ERIC BOEHLERT/Media Matters For America:
When former FreedomWorks chairman Dick Armey complained to Media Matters last week that the Tea Party group had wasted money when it paid Glenn Beck and Rush to say "nice things" about the organization on the air, Armey sounded a lot like a record label executive bemoaning the high cost of radio promotion.
Armey protested that in making the payments to the high-profile talkers, FreedomWorks was "spending too damn much" and "getting too little value out of it." The former House majority leader didn't know the details of Limbaugh's contract, but said Beck had been paid at least $1 million last year to help the organization fundraise, an effortinternal FreedomWorks documents reveal garnered the organization roughly $850,000 (not including some third party event ticket sales).
He wouldn't be the first chairman to second-guess dubious marketing or branding efforts. But in singling out the amorphous payments made to the radio shows, Armey raised questions about what the conservative group was doing showering the two programs with so much money in exchange for on-air flattery and on-air promotion.
That sounds an awful lot like payola.
It's true payola is most often associated with hit radio stations and the long-standing tradition of music industry middlemen known as indies funneling record company money to radio stations in exchange for on-air spins for new singles. But the fact is, the payola statute in America makes it a crime for radio stations to receive anything of value, like record company promotional payments, if they fail to disclose that relationship with listeners.
And what are some top-rated, right-wing radio shows now doing? They're receiving hefty payments from the likes of FreedomWorks and not always being fully transparent about getting paid to say those nice things.
In the music industry, the practice of paying off programmers and radio stations in exchange for airplay has been known as "pay-for-play." On right-wing talk radio, players seem to be practicing a deceptive game of pay-for-say.
In 2011, Politico detailed the huge payments groups like FreedomWorks and the Heritage Foundation were making to far-right radio shows, in exchange for the shows weaving the groups' initiatives into the daily program.
The relationships seemed to be built on deception [emphasis added]:
"I wish more of the grassroots knew the reality that this wasn't Rush or Sean or Beck saying these things out of the goodness of their hearts," said the leader of [conservative] one group who inquired about ads on various radio shows, but decided they were both too expensive and ethically suspect. "If the grassroots found out that these guys were getting paid seven figures a year to say this stuff, it might leave a bad taste in their mouth."

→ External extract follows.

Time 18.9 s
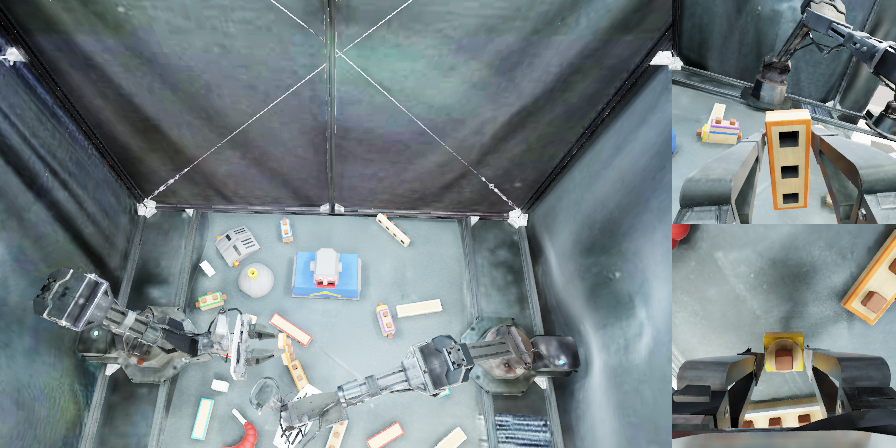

As writer David Frum stressed in the wake of the Politico article:
Understand: We are not talking about commercials, separated from the main flow of editorial content. Heritage work is embedded and inserted directly into the editorial flow of the Limbaugh program, as if selected without regard to the money paid....The endorsements often obscure the paid-for nature of the broadcaster's endorsement.
Again, that's akin to payola, of radio receiving promotional payments of value, payments that directly impact the programming, and not informing listeners.

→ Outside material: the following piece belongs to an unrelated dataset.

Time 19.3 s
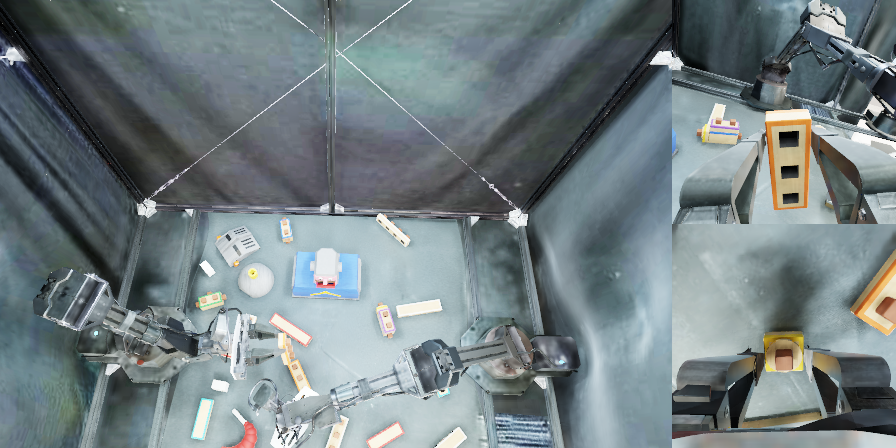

I'm not suggesting anyone ought to be charged with payola, since nobody has been prosecuted for that crime in this country in decades. Even after major music companies admitted to payola infractions several years ago, the Federal Communication Commission, which has jurisdiction over the American airwaves, continued to show little interest in the issue.
Plus, even though the conservative leader quoted in the Politico piece suggested listeners didn't realize certain hosts were being paid "seven figures" to talk up right-wing sponsors, the hosts do provide minimal disclosures.
Yet the payola comparison remains an apt one I think, because it highlights what's essentially a con being played on conservative radio listeners by radio hosts and well-funded groups like FreedomWorks.
Just like hit music radio stations don't want to interrupt the flow of their programming to admit to listeners that they're play particular songs because record companies directly paid them a promotional fee, talk radio shows don't want to pull back the curtain and routinely admit they're on the take from deep-pocketed group.
The shows don't want to admit that there's a closed loop where Beck listeners, for instance, send donations to FreedomWorks, and FreedomWorks then writes a large check to Beck's show so it will help convince listeners to give more money to FreedomWorks, so it can write Beck's show another check.